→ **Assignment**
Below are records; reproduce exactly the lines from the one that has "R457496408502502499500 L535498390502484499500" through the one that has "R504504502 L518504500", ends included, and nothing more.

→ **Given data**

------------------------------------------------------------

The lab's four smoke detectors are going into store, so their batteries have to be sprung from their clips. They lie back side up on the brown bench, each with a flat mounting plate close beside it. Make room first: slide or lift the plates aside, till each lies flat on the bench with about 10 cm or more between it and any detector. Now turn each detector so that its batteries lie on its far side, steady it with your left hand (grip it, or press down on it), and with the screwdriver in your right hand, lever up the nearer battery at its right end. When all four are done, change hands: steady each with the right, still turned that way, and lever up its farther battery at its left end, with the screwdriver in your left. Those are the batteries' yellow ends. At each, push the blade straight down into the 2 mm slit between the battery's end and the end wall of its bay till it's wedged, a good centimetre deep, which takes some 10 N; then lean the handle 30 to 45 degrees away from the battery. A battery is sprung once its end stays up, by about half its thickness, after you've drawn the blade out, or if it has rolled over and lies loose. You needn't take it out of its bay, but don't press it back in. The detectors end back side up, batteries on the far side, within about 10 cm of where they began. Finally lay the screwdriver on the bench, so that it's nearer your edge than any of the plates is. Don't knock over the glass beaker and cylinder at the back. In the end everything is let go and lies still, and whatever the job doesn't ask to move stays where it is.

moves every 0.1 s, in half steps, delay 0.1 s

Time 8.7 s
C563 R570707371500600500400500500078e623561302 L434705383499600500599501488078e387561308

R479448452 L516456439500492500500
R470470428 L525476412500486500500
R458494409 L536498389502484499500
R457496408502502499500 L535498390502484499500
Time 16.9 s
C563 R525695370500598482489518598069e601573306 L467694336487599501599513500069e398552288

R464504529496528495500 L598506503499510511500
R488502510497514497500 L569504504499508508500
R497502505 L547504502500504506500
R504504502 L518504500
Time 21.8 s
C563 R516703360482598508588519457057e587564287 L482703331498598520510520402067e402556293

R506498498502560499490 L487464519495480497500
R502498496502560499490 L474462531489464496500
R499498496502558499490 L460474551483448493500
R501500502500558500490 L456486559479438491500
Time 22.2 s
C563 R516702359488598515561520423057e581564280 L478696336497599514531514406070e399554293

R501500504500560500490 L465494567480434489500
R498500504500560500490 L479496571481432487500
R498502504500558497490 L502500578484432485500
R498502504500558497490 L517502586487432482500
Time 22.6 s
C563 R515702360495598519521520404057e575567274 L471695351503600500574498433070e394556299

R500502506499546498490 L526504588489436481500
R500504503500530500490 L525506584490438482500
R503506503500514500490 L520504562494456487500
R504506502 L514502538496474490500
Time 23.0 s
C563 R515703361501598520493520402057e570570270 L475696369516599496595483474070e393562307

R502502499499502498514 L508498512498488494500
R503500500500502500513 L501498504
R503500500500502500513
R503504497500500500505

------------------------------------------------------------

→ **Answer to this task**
R457496408502502499500 L535498390502484499500
Time 16.9 s
C563 R525695370500598482489518598069e601573306 L467694336487599501599513500069e398552288

R464504529496528495500 L598506503499510511500
R488502510497514497500 L569504504499508508500
R497502505 L547504502500504506500
R504504502 L518504500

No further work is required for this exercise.